Delicious quinoa salad with avocado, cucumbers, carrots, sprouted beans, chickpeas, 
sunflower seeds and amazing  organic thyme garlic vinegar made by the Sharing Farm.

8. Mediate: Before children I used to mediate on a regular basis (perhaps not daily but certainly weekly). I felt more grounded and at peace when I did this and I am missing it. I know this will be difficult because finding even five minutes to myself in a home with three young children and a husband who works from home is close to impossible. But if something is important I should find the time for it.

9. Cut back on, or eliminate, coffee: I love almost everything about coffee. I love the smell of freshly ground and brewing coffee. I love the ritual of brewing coffee. I love the social aspect of sitting down to chat over a coffee. But I don't love how I have become a prisoner of coffee.
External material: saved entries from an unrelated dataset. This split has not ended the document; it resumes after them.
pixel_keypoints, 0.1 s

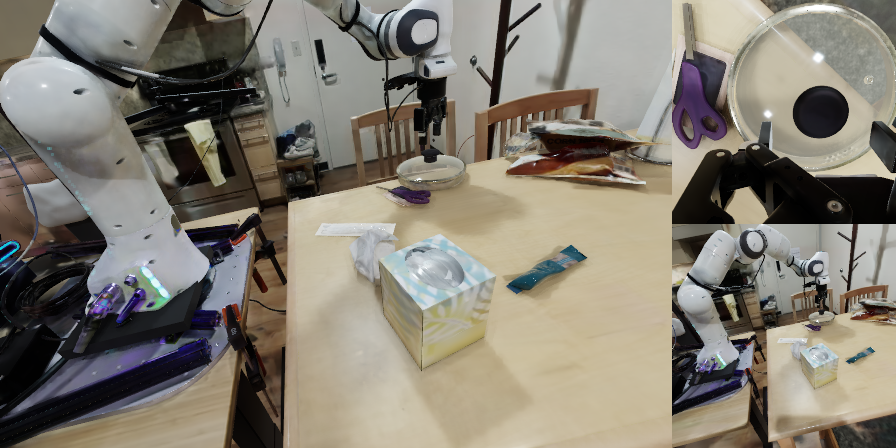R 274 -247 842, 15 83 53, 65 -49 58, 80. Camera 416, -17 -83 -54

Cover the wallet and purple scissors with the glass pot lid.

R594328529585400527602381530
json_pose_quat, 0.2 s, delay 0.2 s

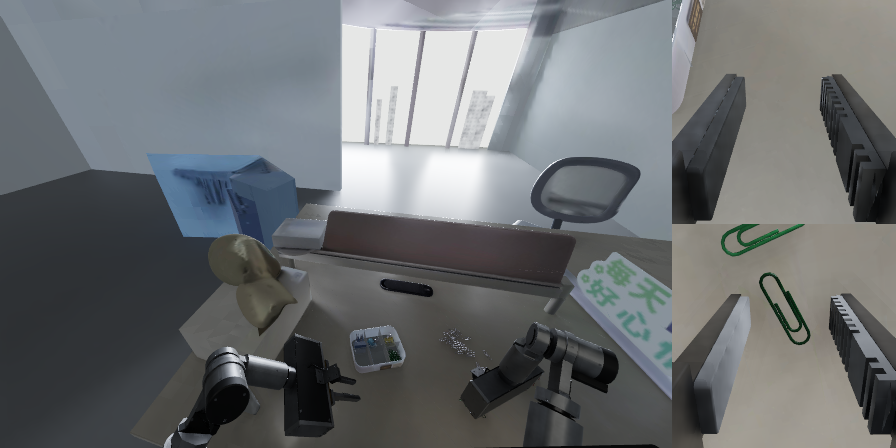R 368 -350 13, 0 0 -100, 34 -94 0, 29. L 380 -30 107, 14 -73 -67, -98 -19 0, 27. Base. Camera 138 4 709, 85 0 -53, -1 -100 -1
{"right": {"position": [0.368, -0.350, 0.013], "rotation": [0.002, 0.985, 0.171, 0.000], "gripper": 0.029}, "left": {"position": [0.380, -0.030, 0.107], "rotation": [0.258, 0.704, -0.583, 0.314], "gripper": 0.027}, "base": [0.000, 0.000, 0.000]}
I am no longer a functioning person until I have that first mug each morning and I am noticing that I have built up a tolerance to the effects of coffee. I don't like feeling like something controls me as coffee does. For a number of years I eliminated coffee from my life and I didn't miss it. Knowing I am an all or nothing person I think I need to cut out coffee for a while, then make it an occasional drink rather than a daily drink.

10. Be grateful: Resilience is the one of the new buzz words in parenting and education circles and resilience helps people carry on and even thrive in the face of adversity. One of the ways to help develop resilience is to have a sense of gratitude for what one has. Even though something unfortunate, or even tragic, has occurred, we still be happy because of all the good in our life. Research shows that people who have a well-developed sense of gratitude are happier in life. Over the past year intermittently, I kept a daily gratitude list. I would like to continue this for myself and expand this to my family.
Our family gratitude box -  after dinner each member of
our family writes one thing we are grateful for that day.

11. Find natural and eco alternatives to disposable and commercial goods: I want to reduce the need to recycle things by making reusable wax food coverings instead of plastic wrap (which I have almost eliminated the need for) and cloth bags instead of plastic baggies. I want to learn how to make my own washing machine detergent, dishwasher detergent and toothpaste.  As a family we are seeking ways to reduce our toxic load in our personal care products, such as make up and shaving cream.